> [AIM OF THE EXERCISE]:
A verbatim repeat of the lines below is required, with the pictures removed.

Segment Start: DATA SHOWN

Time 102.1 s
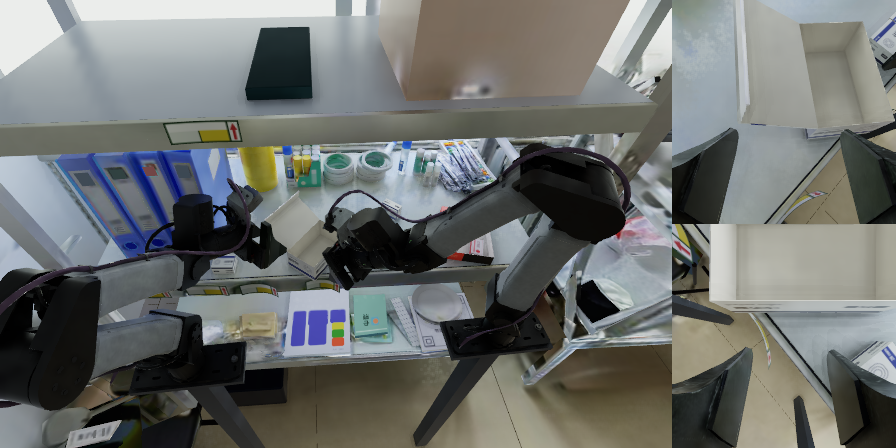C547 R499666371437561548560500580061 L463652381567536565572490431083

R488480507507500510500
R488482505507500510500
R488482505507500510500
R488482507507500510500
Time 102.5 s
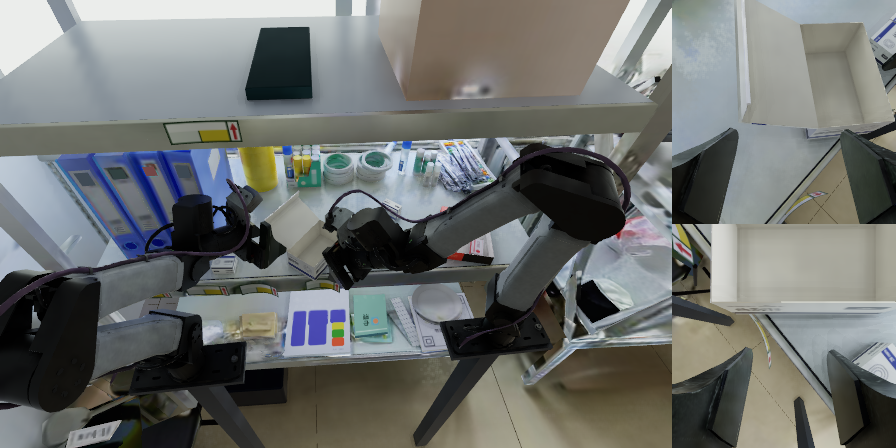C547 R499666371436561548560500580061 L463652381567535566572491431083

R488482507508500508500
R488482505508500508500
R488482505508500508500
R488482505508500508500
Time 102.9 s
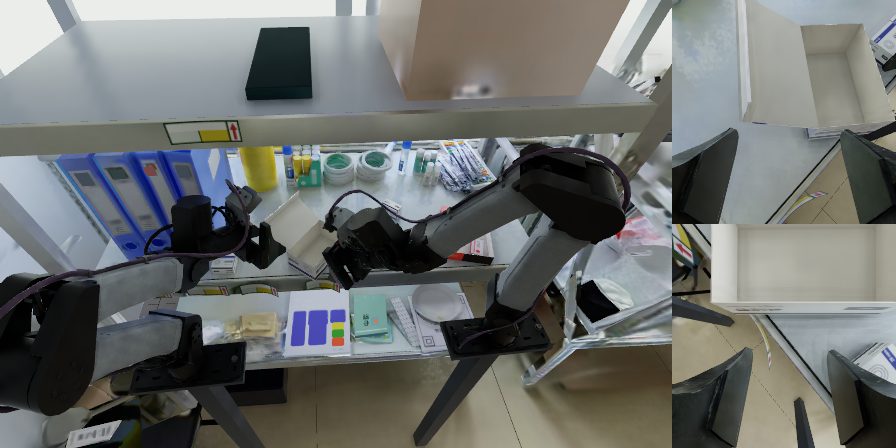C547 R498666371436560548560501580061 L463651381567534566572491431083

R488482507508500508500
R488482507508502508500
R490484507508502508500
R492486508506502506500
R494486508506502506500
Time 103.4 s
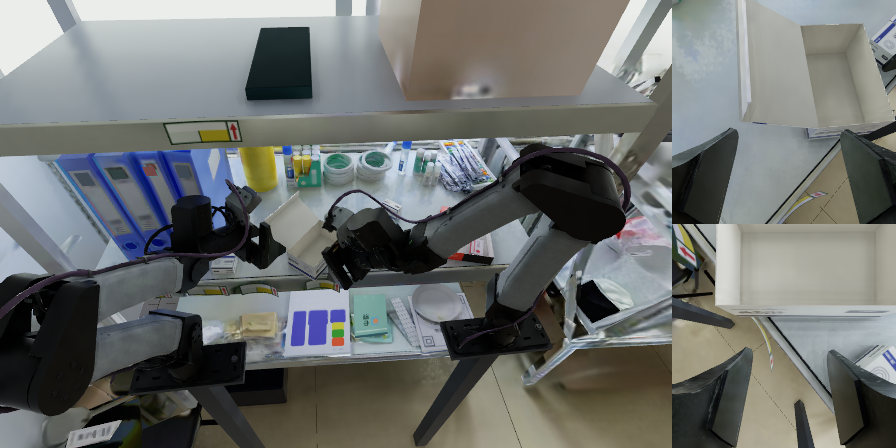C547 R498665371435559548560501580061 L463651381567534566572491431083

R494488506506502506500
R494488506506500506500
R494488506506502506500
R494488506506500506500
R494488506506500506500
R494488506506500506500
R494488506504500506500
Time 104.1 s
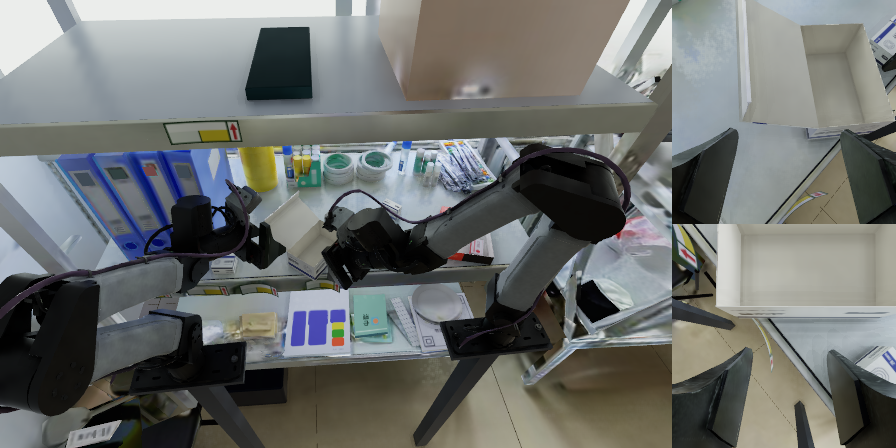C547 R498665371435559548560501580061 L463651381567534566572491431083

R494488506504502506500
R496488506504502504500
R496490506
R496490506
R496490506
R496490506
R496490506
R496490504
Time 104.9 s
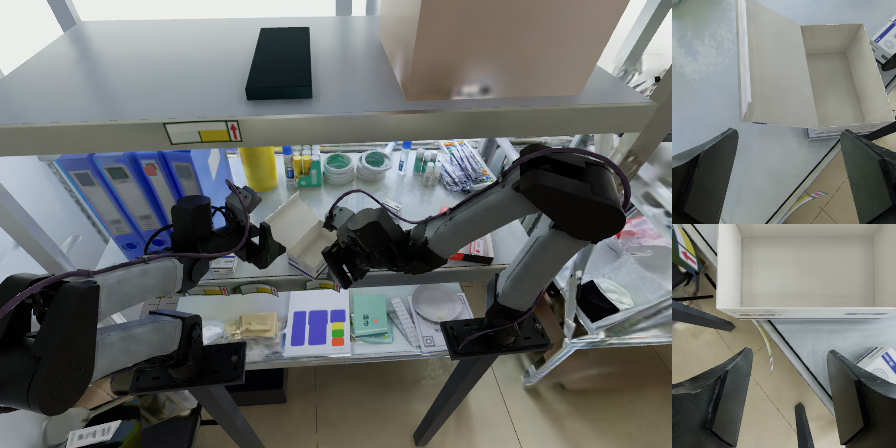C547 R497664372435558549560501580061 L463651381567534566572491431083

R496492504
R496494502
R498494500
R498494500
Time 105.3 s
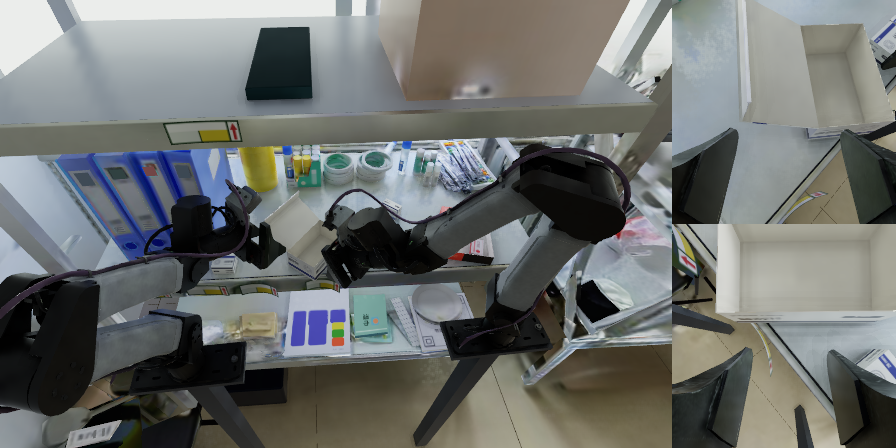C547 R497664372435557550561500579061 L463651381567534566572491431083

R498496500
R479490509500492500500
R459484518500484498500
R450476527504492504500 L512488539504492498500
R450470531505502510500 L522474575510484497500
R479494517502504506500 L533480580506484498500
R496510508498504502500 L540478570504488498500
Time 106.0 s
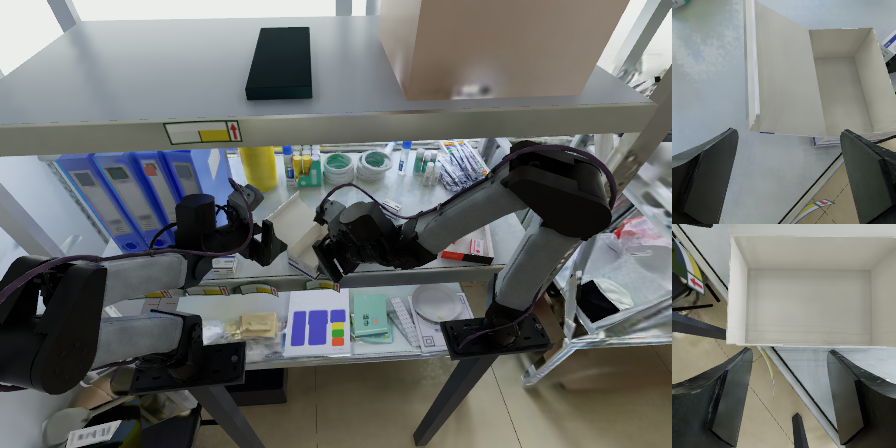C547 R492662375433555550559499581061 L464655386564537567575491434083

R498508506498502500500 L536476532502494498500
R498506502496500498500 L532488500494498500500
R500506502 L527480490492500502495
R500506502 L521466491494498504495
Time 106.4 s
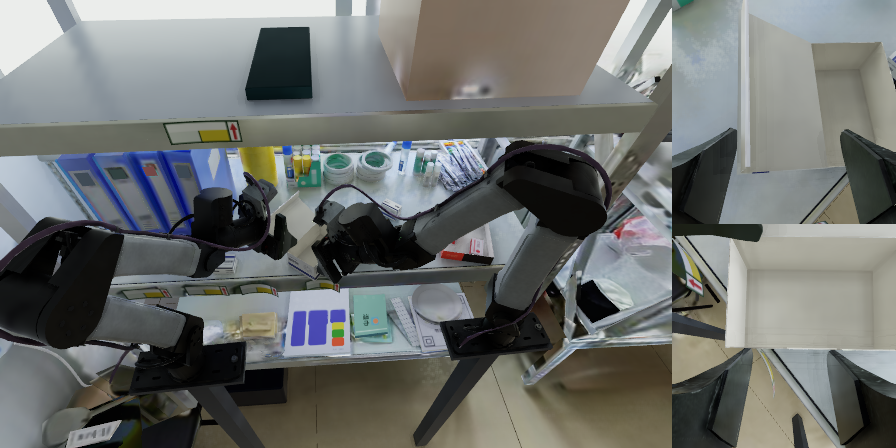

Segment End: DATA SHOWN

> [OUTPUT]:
Time 102.1 s
C547 R499666371437561548560500580061 L463652381567536565572490431083

R488480507507500510500
R488482505507500510500
R488482505507500510500
R488482507507500510500
Time 102.5 s
C547 R499666371436561548560500580061 L463652381567535566572491431083

R488482507508500508500
R488482505508500508500
R488482505508500508500
R488482505508500508500
Time 102.9 s
C547 R498666371436560548560501580061 L463651381567534566572491431083

R488482507508500508500
R488482507508502508500
R490484507508502508500
R492486508506502506500
R494486508506502506500
Time 103.4 s
C547 R498665371435559548560501580061 L463651381567534566572491431083

R494488506506502506500
R494488506506500506500
R494488506506502506500
R494488506506500506500
R494488506506500506500
R494488506506500506500
R494488506504500506500
Time 104.1 s
C547 R498665371435559548560501580061 L463651381567534566572491431083

R494488506504502506500
R496488506504502504500
R496490506
R496490506
R496490506
R496490506
R496490506
R496490504
Time 104.9 s
C547 R497664372435558549560501580061 L463651381567534566572491431083

R496492504
R496494502
R498494500
R498494500
Time 105.3 s
C547 R497664372435557550561500579061 L463651381567534566572491431083

R498496500
R479490509500492500500
R459484518500484498500
R450476527504492504500 L512488539504492498500
R450470531505502510500 L522474575510484497500
R479494517502504506500 L533480580506484498500
R496510508498504502500 L540478570504488498500
Time 106.0 s
C547 R492662375433555550559499581061 L464655386564537567575491434083

R498508506498502500500 L536476532502494498500
R498506502496500498500 L532488500494498500500
R500506502 L527480490492500502495
R500506502 L521466491494498504495
Time 106.4 s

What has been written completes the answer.